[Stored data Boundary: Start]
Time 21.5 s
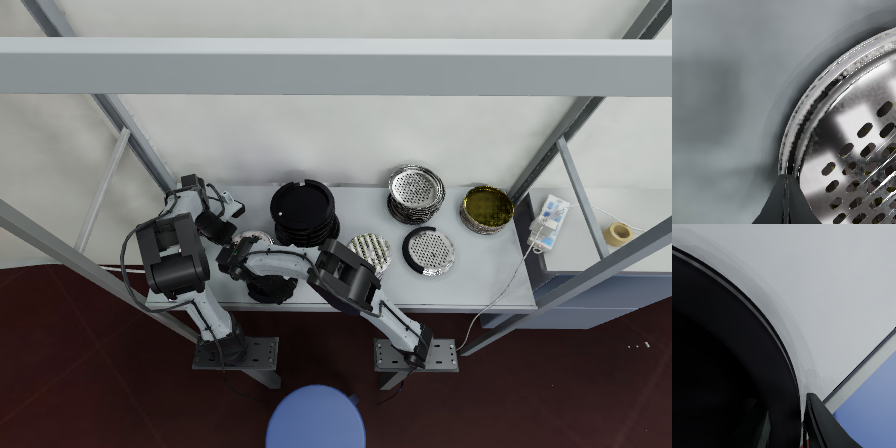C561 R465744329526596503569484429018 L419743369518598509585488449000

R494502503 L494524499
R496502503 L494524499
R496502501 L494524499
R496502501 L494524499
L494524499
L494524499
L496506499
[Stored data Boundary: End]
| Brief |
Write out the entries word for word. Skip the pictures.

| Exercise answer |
Time 21.5 s
C561 R465744329526596503569484429018 L419743369518598509585488449000

R494502503 L494524499
R496502503 L494524499
R496502501 L494524499
R496502501 L494524499
L494524499
L494524499
L496506499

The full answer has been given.